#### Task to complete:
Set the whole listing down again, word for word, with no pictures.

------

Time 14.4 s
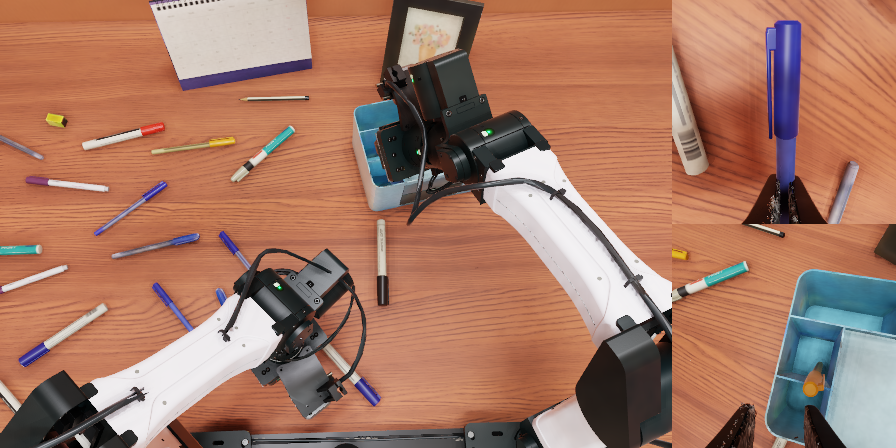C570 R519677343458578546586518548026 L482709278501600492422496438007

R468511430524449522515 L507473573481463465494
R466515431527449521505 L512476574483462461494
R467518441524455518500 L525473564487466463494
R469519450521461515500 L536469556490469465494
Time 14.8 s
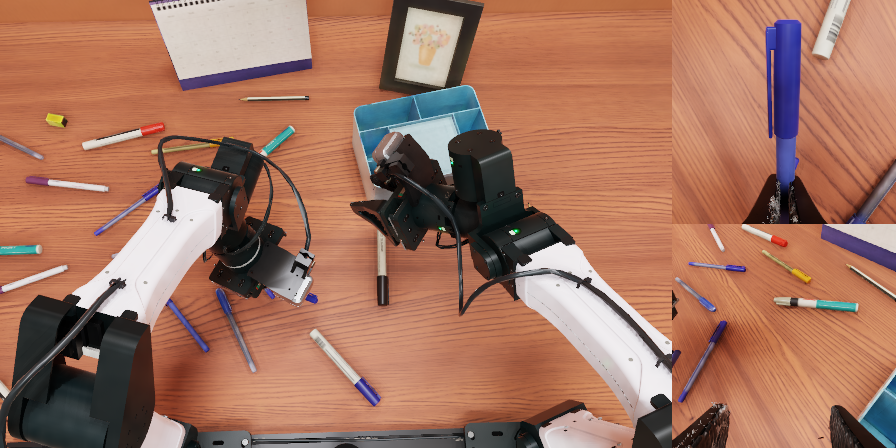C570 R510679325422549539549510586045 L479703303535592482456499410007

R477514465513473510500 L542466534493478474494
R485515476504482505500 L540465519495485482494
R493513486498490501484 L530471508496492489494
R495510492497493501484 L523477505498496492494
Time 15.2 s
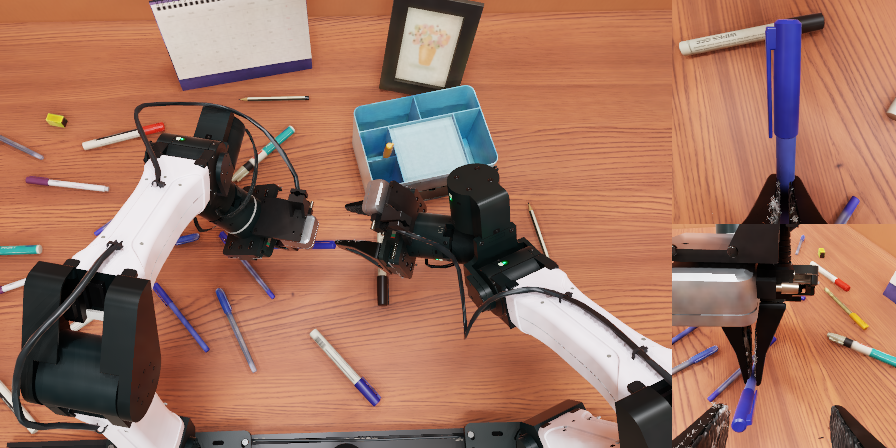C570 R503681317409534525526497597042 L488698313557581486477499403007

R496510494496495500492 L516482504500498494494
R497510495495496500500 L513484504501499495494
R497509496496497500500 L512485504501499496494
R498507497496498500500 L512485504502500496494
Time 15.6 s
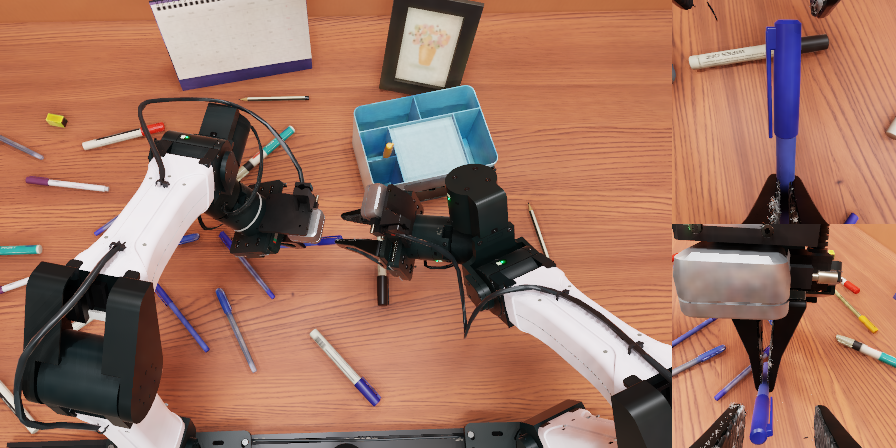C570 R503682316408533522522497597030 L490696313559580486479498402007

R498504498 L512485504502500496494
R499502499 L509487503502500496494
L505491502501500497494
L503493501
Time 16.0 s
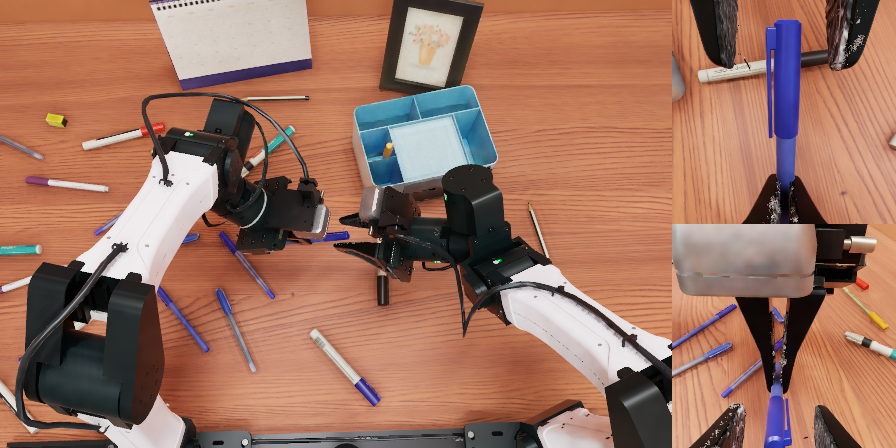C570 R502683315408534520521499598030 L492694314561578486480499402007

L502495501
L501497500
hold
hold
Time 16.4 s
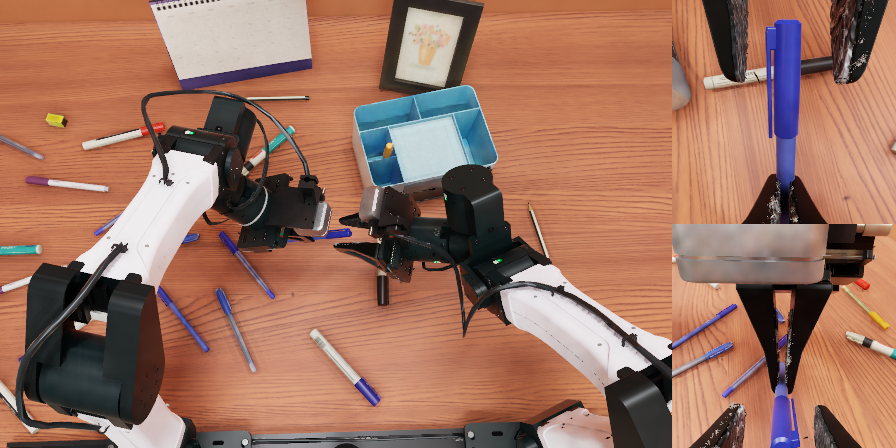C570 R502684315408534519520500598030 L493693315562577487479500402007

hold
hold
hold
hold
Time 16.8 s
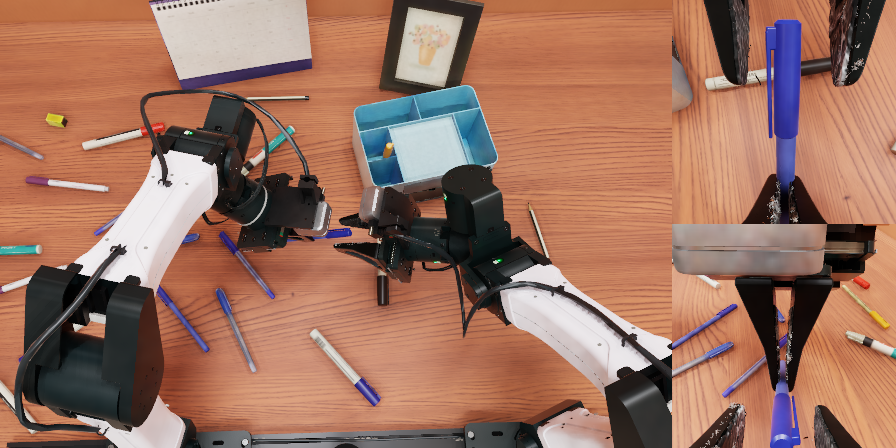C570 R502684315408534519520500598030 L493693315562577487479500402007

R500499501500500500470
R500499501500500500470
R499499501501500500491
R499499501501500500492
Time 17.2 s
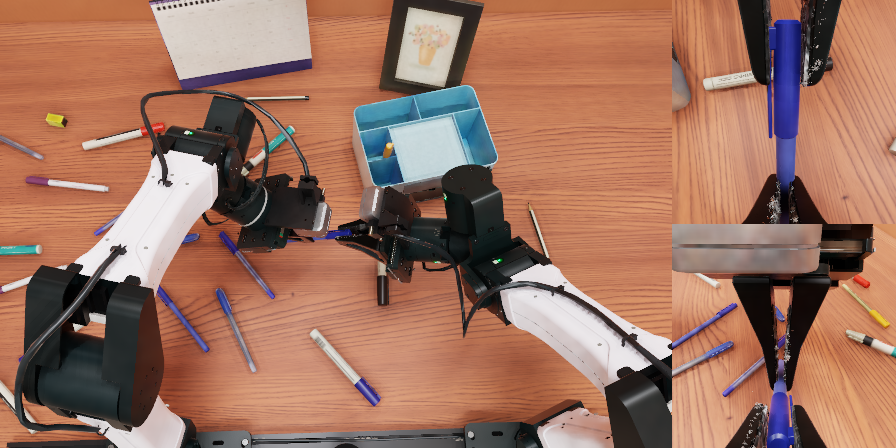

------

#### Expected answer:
Time 14.4 s
C570 R519677343458578546586518548026 L482709278501600492422496438007

R468511430524449522515 L507473573481463465494
R466515431527449521505 L512476574483462461494
R467518441524455518500 L525473564487466463494
R469519450521461515500 L536469556490469465494
Time 14.8 s
C570 R510679325422549539549510586045 L479703303535592482456499410007

R477514465513473510500 L542466534493478474494
R485515476504482505500 L540465519495485482494
R493513486498490501484 L530471508496492489494
R495510492497493501484 L523477505498496492494
Time 15.2 s
C570 R503681317409534525526497597042 L488698313557581486477499403007

R496510494496495500492 L516482504500498494494
R497510495495496500500 L513484504501499495494
R497509496496497500500 L512485504501499496494
R498507497496498500500 L512485504502500496494
Time 15.6 s
C570 R503682316408533522522497597030 L490696313559580486479498402007

R498504498 L512485504502500496494
R499502499 L509487503502500496494
L505491502501500497494
L503493501
Time 16.0 s
C570 R502683315408534520521499598030 L492694314561578486480499402007

L502495501
L501497500
hold
hold
Time 16.4 s
C570 R502684315408534519520500598030 L493693315562577487479500402007

hold
hold
hold
hold
Time 16.8 s
C570 R502684315408534519520500598030 L493693315562577487479500402007

R500499501500500500470
R500499501500500500470
R499499501501500500491
R499499501501500500492
Time 17.2 s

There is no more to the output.